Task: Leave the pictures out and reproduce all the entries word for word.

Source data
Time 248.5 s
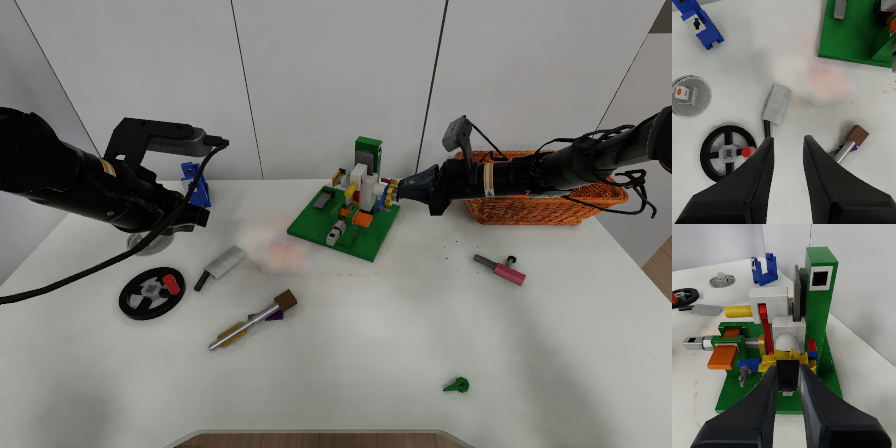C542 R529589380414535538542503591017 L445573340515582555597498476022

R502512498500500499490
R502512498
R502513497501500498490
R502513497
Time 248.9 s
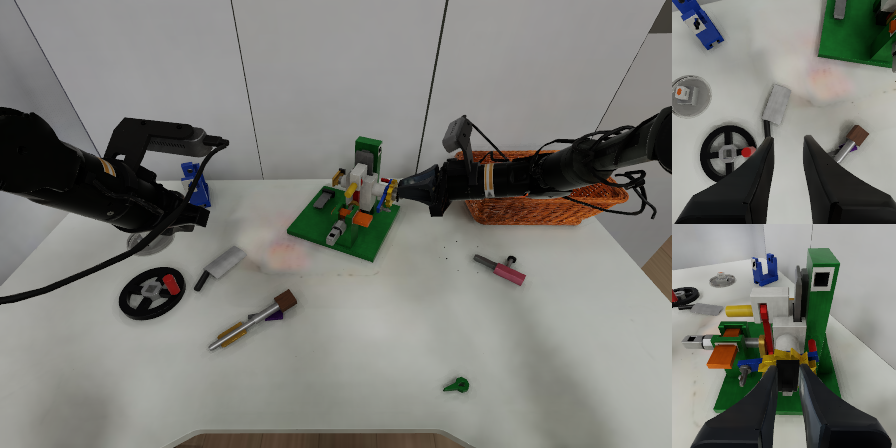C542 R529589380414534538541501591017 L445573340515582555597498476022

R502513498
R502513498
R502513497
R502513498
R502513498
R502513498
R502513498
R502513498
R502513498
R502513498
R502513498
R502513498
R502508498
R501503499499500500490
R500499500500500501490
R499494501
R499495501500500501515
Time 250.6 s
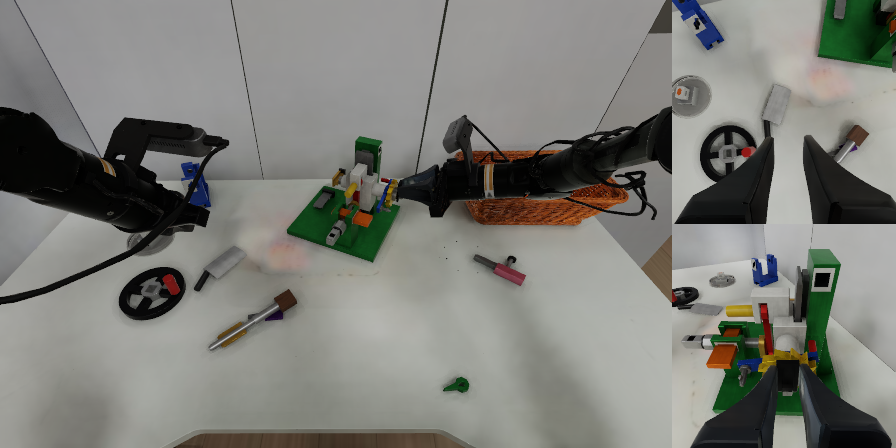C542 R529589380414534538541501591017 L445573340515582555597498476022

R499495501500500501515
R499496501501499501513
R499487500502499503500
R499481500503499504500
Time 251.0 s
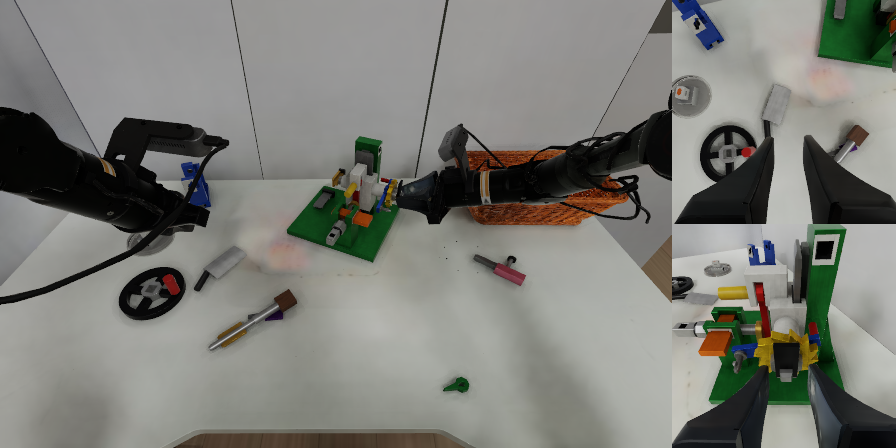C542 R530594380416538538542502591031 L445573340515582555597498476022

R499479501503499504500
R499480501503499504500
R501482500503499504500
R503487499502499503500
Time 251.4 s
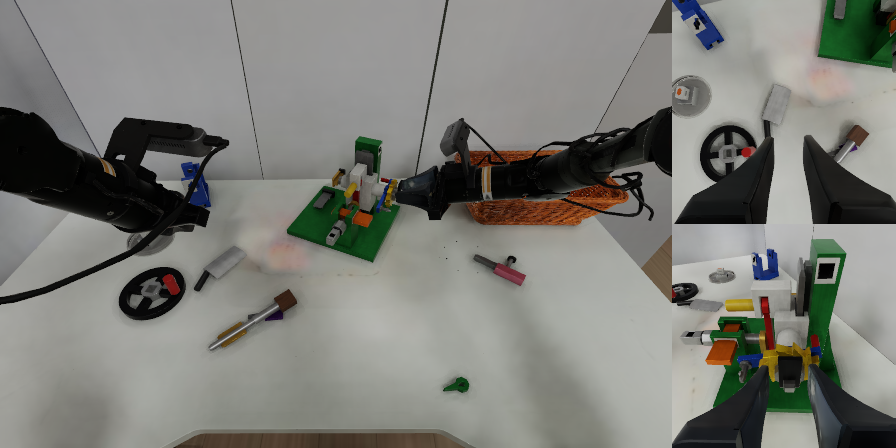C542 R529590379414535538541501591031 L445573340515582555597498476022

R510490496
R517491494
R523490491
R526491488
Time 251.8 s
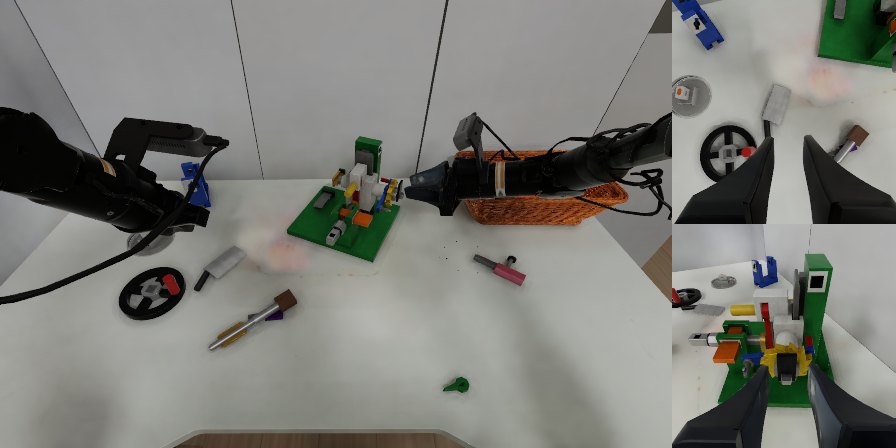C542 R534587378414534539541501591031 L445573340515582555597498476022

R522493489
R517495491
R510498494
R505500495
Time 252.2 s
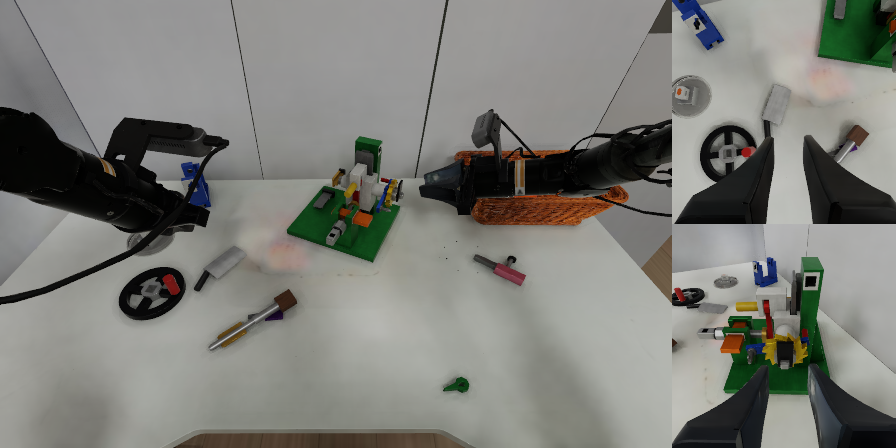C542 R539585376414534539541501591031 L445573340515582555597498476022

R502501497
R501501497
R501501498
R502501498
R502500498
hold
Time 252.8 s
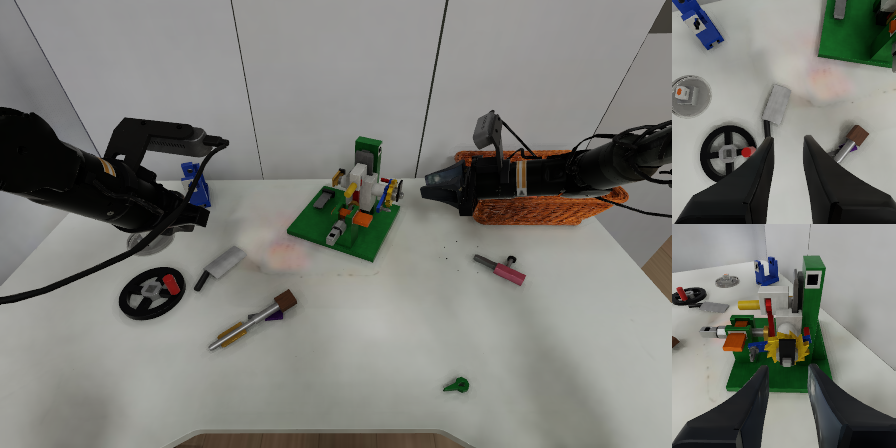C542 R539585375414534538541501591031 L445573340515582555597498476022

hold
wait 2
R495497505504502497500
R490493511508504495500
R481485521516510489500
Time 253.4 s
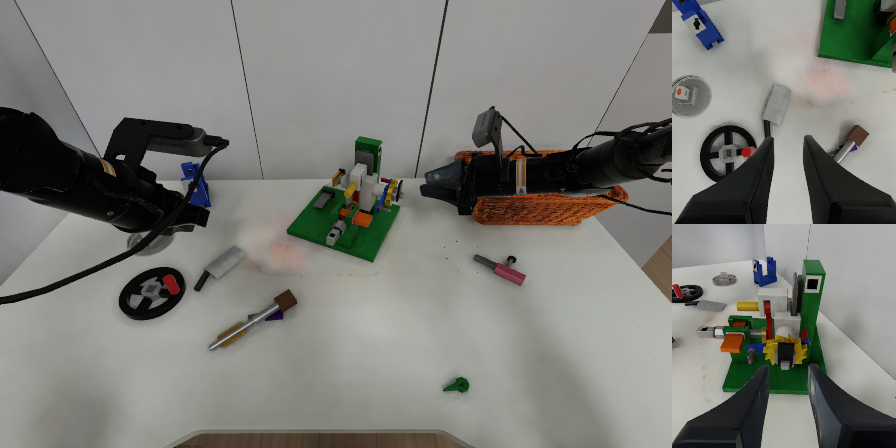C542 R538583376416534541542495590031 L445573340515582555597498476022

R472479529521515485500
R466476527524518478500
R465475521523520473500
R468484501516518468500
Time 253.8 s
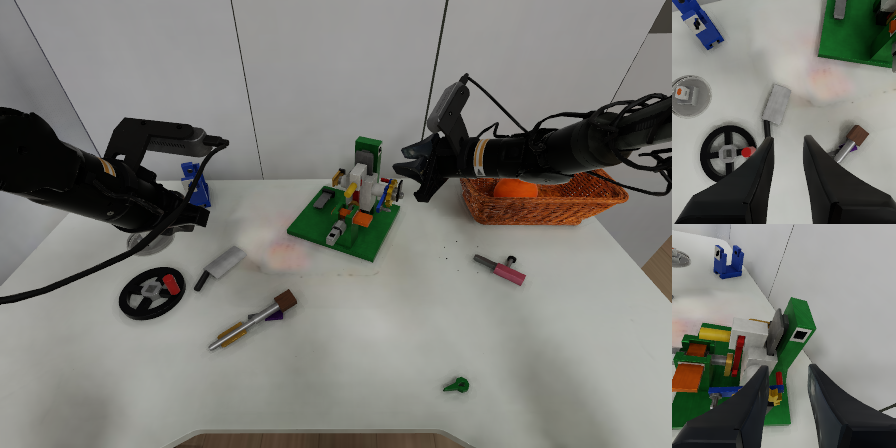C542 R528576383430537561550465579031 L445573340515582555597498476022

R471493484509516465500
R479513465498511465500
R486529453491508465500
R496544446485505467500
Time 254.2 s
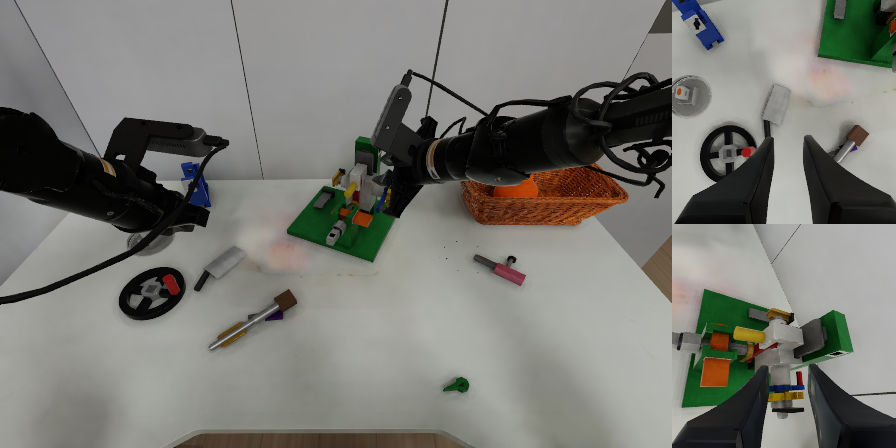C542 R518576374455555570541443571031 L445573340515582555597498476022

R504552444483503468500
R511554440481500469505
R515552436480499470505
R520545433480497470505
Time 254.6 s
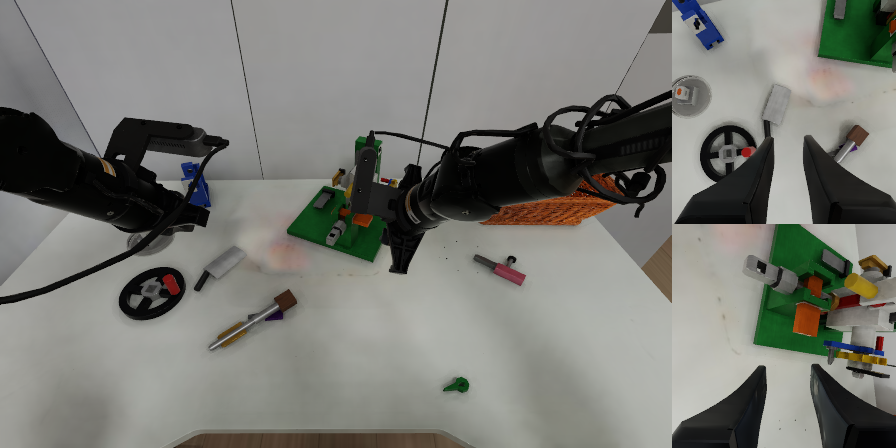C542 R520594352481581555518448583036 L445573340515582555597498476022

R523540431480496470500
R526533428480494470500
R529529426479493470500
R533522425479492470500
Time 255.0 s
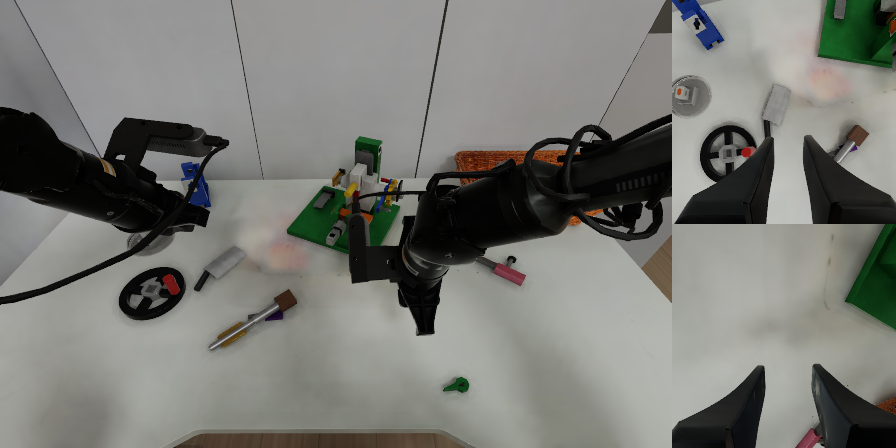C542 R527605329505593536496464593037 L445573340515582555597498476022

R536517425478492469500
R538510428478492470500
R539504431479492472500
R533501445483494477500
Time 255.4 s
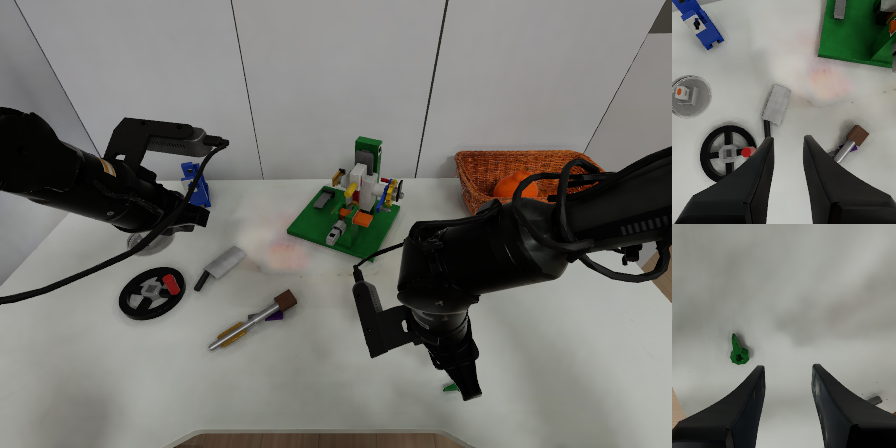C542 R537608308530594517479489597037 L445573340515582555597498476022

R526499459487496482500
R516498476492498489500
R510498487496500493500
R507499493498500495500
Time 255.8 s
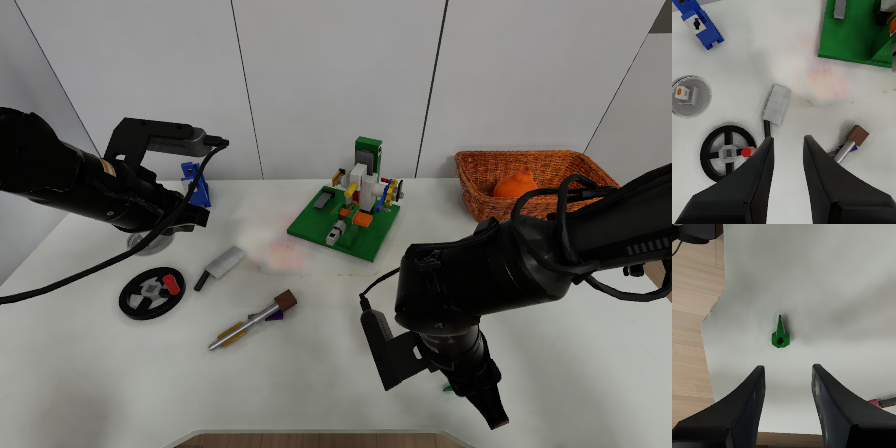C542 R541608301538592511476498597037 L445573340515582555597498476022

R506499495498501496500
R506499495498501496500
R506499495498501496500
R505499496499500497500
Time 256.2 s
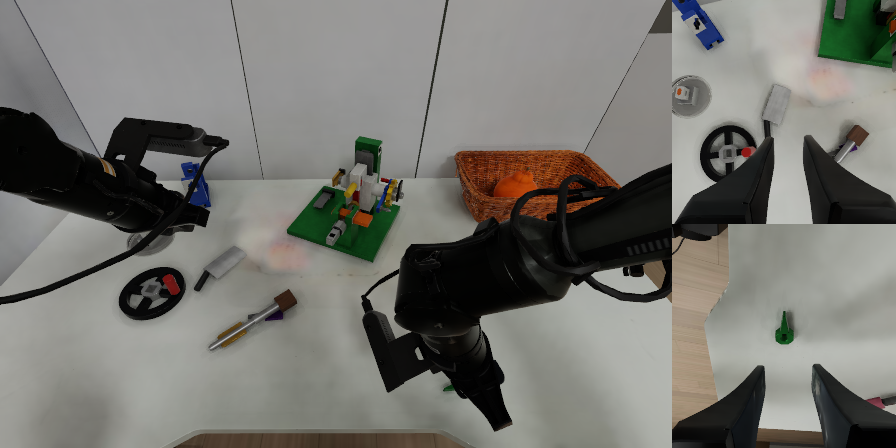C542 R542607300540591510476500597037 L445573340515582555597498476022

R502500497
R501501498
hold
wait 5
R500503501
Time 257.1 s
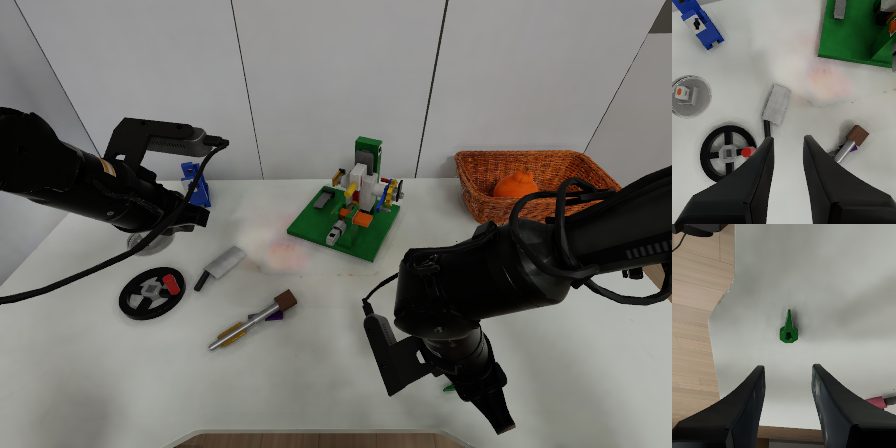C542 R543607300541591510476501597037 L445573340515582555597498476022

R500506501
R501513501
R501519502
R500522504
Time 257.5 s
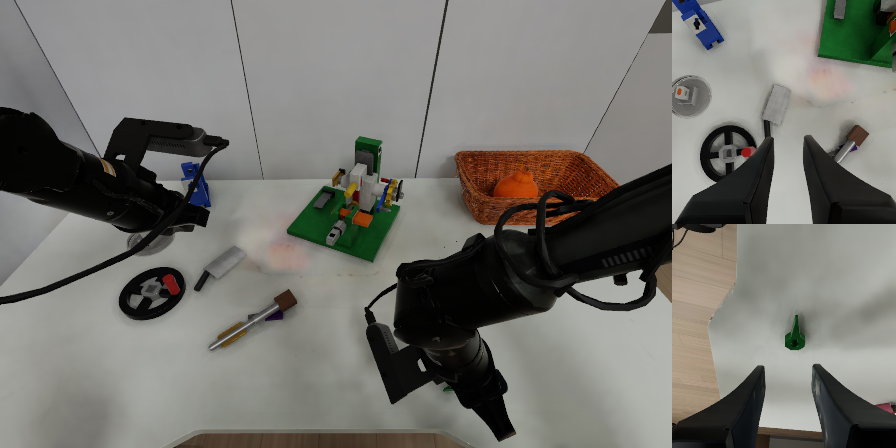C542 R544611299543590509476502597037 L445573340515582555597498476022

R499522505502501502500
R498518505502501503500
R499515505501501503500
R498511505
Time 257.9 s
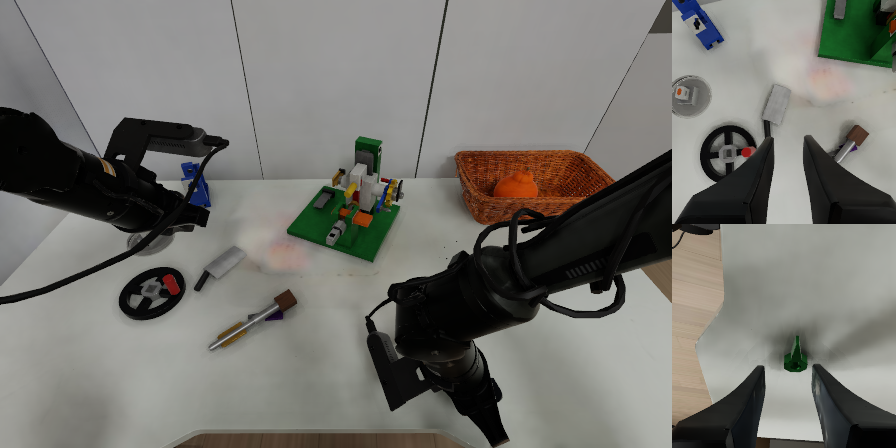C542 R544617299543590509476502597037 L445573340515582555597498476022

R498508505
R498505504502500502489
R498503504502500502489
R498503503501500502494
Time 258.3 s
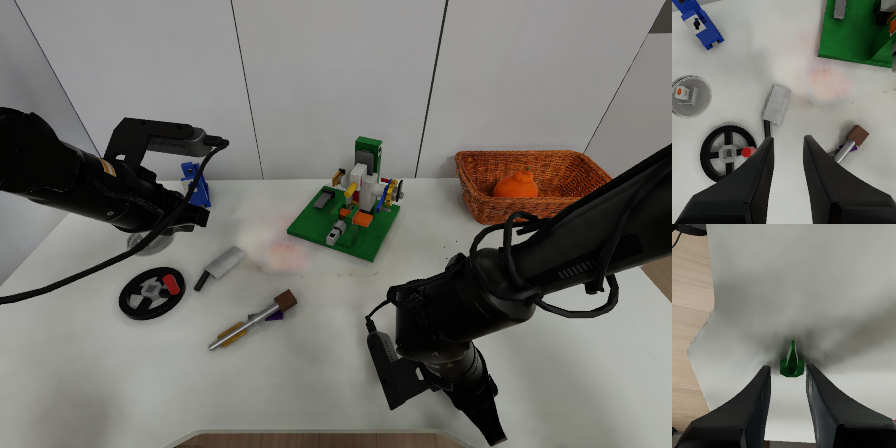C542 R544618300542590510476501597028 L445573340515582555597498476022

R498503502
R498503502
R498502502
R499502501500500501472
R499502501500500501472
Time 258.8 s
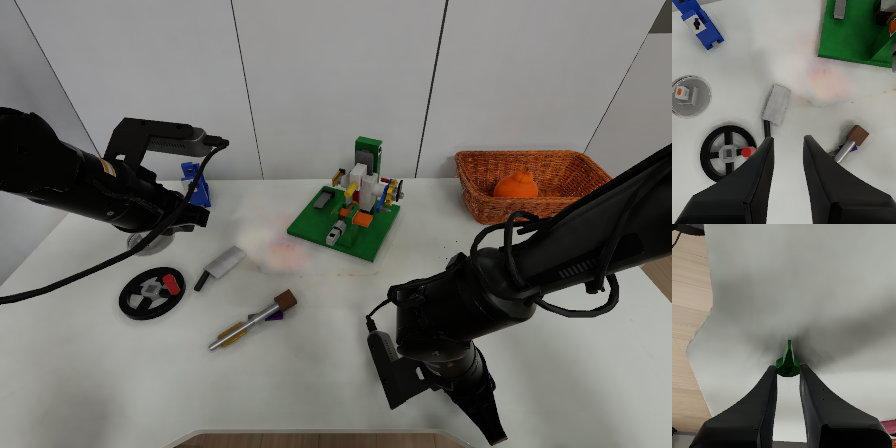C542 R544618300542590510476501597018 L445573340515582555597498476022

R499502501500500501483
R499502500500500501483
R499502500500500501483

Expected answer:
Time 248.5 s
C542 R529589380414535538542503591017 L445573340515582555597498476022

R502512498500500499490
R502512498
R502513497501500498490
R502513497
Time 248.9 s
C542 R529589380414534538541501591017 L445573340515582555597498476022

R502513498
R502513498
R502513497
R502513498
R502513498
R502513498
R502513498
R502513498
R502513498
R502513498
R502513498
R502513498
R502508498
R501503499499500500490
R500499500500500501490
R499494501
R499495501500500501515
Time 250.6 s
C542 R529589380414534538541501591017 L445573340515582555597498476022

R499495501500500501515
R499496501501499501513
R499487500502499503500
R499481500503499504500
Time 251.0 s
C542 R530594380416538538542502591031 L445573340515582555597498476022

R499479501503499504500
R499480501503499504500
R501482500503499504500
R503487499502499503500
Time 251.4 s
C542 R529590379414535538541501591031 L445573340515582555597498476022

R510490496
R517491494
R523490491
R526491488
Time 251.8 s
C542 R534587378414534539541501591031 L445573340515582555597498476022

R522493489
R517495491
R510498494
R505500495
Time 252.2 s
C542 R539585376414534539541501591031 L445573340515582555597498476022

R502501497
R501501497
R501501498
R502501498
R502500498
hold
Time 252.8 s
C542 R539585375414534538541501591031 L445573340515582555597498476022

hold
wait 2
R495497505504502497500
R490493511508504495500
R481485521516510489500
Time 253.4 s
C542 R538583376416534541542495590031 L445573340515582555597498476022

R472479529521515485500
R466476527524518478500
R465475521523520473500
R468484501516518468500
Time 253.8 s
C542 R528576383430537561550465579031 L445573340515582555597498476022

R471493484509516465500
R479513465498511465500
R486529453491508465500
R496544446485505467500
Time 254.2 s
C542 R518576374455555570541443571031 L445573340515582555597498476022

R504552444483503468500
R511554440481500469505
R515552436480499470505
R520545433480497470505
Time 254.6 s
C542 R520594352481581555518448583036 L445573340515582555597498476022

R523540431480496470500
R526533428480494470500
R529529426479493470500
R533522425479492470500
Time 255.0 s
C542 R527605329505593536496464593037 L445573340515582555597498476022

R536517425478492469500
R538510428478492470500
R539504431479492472500
R533501445483494477500
Time 255.4 s
C542 R537608308530594517479489597037 L445573340515582555597498476022

R526499459487496482500
R516498476492498489500
R510498487496500493500
R507499493498500495500
Time 255.8 s
C542 R541608301538592511476498597037 L445573340515582555597498476022

R506499495498501496500
R506499495498501496500
R506499495498501496500
R505499496499500497500
Time 256.2 s
C542 R542607300540591510476500597037 L445573340515582555597498476022

R502500497
R501501498
hold
wait 5
R500503501
Time 257.1 s
C542 R543607300541591510476501597037 L445573340515582555597498476022

R500506501
R501513501
R501519502
R500522504
Time 257.5 s
C542 R544611299543590509476502597037 L445573340515582555597498476022

R499522505502501502500
R498518505502501503500
R499515505501501503500
R498511505
Time 257.9 s
C542 R544617299543590509476502597037 L445573340515582555597498476022

R498508505
R498505504502500502489
R498503504502500502489
R498503503501500502494
Time 258.3 s
C542 R544618300542590510476501597028 L445573340515582555597498476022

R498503502
R498503502
R498502502
R499502501500500501472
R499502501500500501472
Time 258.8 s
C542 R544618300542590510476501597018 L445573340515582555597498476022

R499502501500500501483
R499502500500500501483
R499502500500500501483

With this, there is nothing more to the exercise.